8 Big Data Pain Points and How to Address Them - Part 1

August 02, 2018

Kamesh Pemmaraju

The word "Big" in Big Data doesn't even come close to capturing what is happening today in our industry and what is yet to come. The volume, velocity, and variety of data that is being generated has overwhelmed the capabilities of infrastructure and analytics we have today.

We are now experiencing Moore's law for data growth: data is doubling every 18 months. No wonder IDC forecasts that the global datasphere will grow to 163 zettabytes (a trillion gigabytes) by 2025. That's ten times the data generated in 2016.

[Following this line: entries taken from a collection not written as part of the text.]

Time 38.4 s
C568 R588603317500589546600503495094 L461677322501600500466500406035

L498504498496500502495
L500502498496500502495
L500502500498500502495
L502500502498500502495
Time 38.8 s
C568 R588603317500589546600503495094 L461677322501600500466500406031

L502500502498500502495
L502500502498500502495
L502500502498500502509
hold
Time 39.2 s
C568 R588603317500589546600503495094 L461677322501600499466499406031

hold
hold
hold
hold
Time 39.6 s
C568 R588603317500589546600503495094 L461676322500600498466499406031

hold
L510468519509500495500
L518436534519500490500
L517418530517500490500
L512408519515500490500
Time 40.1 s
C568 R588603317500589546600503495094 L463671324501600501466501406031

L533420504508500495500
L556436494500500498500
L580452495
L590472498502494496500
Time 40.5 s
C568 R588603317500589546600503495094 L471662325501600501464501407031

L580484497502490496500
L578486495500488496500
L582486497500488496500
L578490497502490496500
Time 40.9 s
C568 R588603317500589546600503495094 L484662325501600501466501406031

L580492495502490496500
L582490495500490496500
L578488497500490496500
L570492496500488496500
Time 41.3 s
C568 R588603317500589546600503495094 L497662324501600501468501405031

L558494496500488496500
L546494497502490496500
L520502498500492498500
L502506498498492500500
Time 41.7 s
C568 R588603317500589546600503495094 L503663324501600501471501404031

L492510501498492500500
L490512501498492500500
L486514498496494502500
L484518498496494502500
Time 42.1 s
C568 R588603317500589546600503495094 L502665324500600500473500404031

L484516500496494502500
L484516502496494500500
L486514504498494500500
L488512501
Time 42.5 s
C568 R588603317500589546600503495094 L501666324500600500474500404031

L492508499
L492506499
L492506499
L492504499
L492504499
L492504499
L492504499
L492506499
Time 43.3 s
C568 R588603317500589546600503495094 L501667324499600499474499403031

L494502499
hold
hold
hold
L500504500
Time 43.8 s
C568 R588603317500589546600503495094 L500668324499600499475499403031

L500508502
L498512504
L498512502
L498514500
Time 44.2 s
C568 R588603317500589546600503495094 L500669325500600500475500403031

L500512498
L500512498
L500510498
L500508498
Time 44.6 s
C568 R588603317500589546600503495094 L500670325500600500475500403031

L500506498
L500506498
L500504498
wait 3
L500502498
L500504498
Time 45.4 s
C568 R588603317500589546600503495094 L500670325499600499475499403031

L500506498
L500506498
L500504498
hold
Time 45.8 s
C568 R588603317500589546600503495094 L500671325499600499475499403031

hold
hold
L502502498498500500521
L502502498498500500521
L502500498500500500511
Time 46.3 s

Data scientists typically may have to simultaneously combine data from various sources with different volume, variety, and velocity needs to gain useful insights, but that in turn puts different demands on processing power, storage and network performance, latencies etc. Here's a quick look at the different types of Big Data sources:

Unstructured data: The type of data generated by sources such as social media, log files, and sensor data is not very structured and hence is generally not amenable to traditional database analysis methods. A large variety of Big Data tools, techniques, and approaches have emerged in the last few years to ingest, analyze, and extract customer sentiment from social media data. Newer approaches include Natural Language Processing, News Analytics, unstructured text analysis, etc.

Semi-structured data: Some unstructured data may in fact have some structure to them. Examples include email, call center logs, and IoT data. Some in the industry have coined a new term, "Semi-structured data," to describe these data sources. These may require a combination of traditional databases and newer Big Data tools to extract useful insights from these types of data.

Streaming data brings in the dimension of higher velocity and real-time processing constraints. The velocity of data varies widely depending on the type of application: IoT data tends to be small packets of data regularly streamed at low velocity, while 4K video streams stretch the velocity to the highest end of the spectrum.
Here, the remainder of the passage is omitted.